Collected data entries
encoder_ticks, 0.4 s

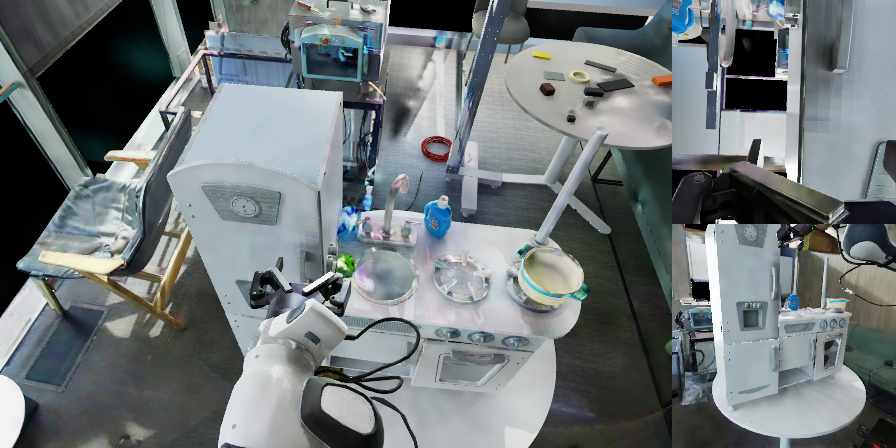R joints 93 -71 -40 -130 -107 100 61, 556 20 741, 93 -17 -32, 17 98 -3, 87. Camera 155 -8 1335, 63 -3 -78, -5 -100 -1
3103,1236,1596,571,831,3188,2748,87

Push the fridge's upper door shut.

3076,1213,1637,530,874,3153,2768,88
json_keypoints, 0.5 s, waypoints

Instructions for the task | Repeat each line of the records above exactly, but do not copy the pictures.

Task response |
encoder_ticks, 0.4 s

R joints 93 -71 -40 -130 -107 100 61, 556 20 741, 93 -17 -32, 17 98 -3, 87. Camera 155 -8 1335, 63 -3 -78, -5 -100 -1
3103,1236,1596,571,831,3188,2748,87

Push the fridge's upper door shut.

3076,1213,1637,530,874,3153,2768,88
json_keypoints, 0.5 s, waypoints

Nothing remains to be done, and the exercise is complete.